> First off, there will be a small lip to keep it from falling in flat. This means that the hole is actually smaller than the manhole cover by an inch or more.
Exactly, and with a big enough lip/flange, ANY shape will work.
Not a square. The diagonal dimension of a square is sqrt(2) * the edge length, so roughly 1.414*edge length. So if you rotate the square cover 45 degrees, you can kick it right down the hole no problem. Sure you could have a cover that was several inches bigger than the lip, but assuming the lip is only going to be on the order of .5-3" and the cover is going to be around 24-36" wide, you can always rotate the square one ot fall down there.
Your flange is not "big enough". For an absurd example, consider a hole 3" to a side, and a flange 48' in width.
That said, I honestly meant this as a mathematical/rhetorical statement, not a practical one.

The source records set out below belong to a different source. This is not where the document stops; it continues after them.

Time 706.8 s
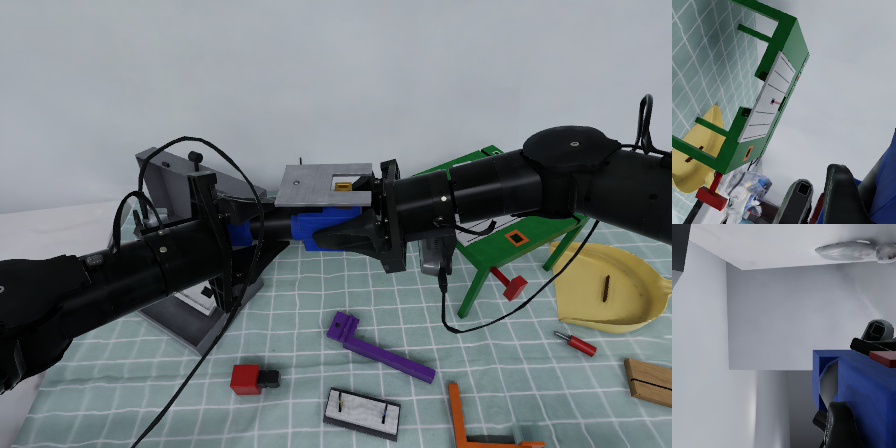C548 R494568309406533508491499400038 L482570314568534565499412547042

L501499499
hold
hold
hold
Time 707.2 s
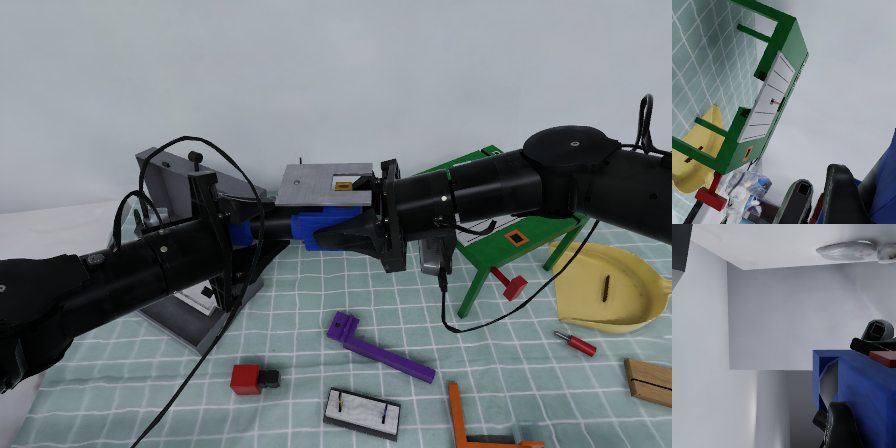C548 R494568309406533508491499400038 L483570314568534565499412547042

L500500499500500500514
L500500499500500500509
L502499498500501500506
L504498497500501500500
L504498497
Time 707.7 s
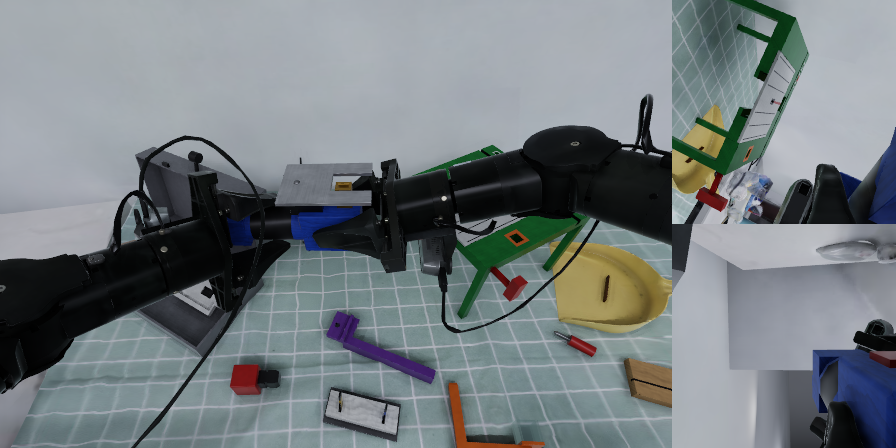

So yes, you're correct that for any reasonable flange width (given the assumption we're talking about steel/iron manhole covers, and accepted values of the material's strength, etc.), some shapes wouldn't qualify.
My point was to show that the question, taken at its face value, isn't even a good question. It assumes a flange, or no shape would work as a cover, as the cover would simply fall into its own hole. Thus, if we're to assume a flange (or a taper; it could be argued wine bottle stoppers and the holes they "cover" are both "circles"), we should be able to assume one of arbitrarily large size, and then ANY shape will work.
Exactly, and with a big enough lip/flange, ANY shape will work.